- Teams: 8
- Premiers: Balmain (3rd title)
- Minor premiers: Balmain (3rd title)
- Matches played: 56
- Points scored: 1280
- Top points scorer: Charles Fraser (67)
- Wooden spoon: North Sydney (2nd spoon)
- Top try-scorer: Harold Horder (17)

= 1917 NSWRFL season =

Rugby league competition

The 1917 New South Wales Rugby Football League premiership was the tenth season of Sydney's professional rugby league football club competition, Australia's first. Eight teams from across the city contested during the season and Balmain finished on top of the ladder to claim the premiership.

==Season summary==
After nine seasons with only nineteen wins and two draws from 115 matches, Western Suburbs finally made a significant impact on the league, finishing a respectable third behind the traditionally strong sides of Balmain and South Sydney. Their advance was almost entirely due to centre Herb Gilbert, who moved from Easts, Hull F.C. and South Sydney to add skill and knowledge to team crying out for guidance, besides scoring nine of the team's thirty-four tries.

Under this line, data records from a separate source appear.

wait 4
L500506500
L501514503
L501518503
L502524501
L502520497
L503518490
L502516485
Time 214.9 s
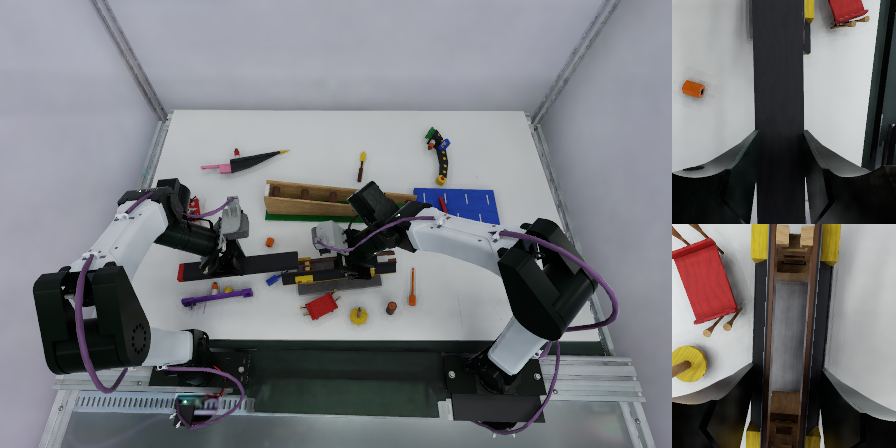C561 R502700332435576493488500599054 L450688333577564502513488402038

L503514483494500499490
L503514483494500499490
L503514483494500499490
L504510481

Balmain ultimately won their third consecutive premiership finishing eight points ahead of second placed South Sydney. The Balmain side only failed to win one of their games during the season against Newtown in round 8. In fourteen games Balmain’s secure defence allowed a mere 61 points and just nine tries to be scored against them, a statistic indicating their dominance and rivalled since only by St. George in 1963. Annandale managed to avoid bottom spot thanks to Glebe surrendering their two points to them following a 31–5 win for Glebe in round 8. The points were moved over to Annandale due to Glebe fielding Dan “Laddo” Davies - an ineligible player under the residential criteria of the time.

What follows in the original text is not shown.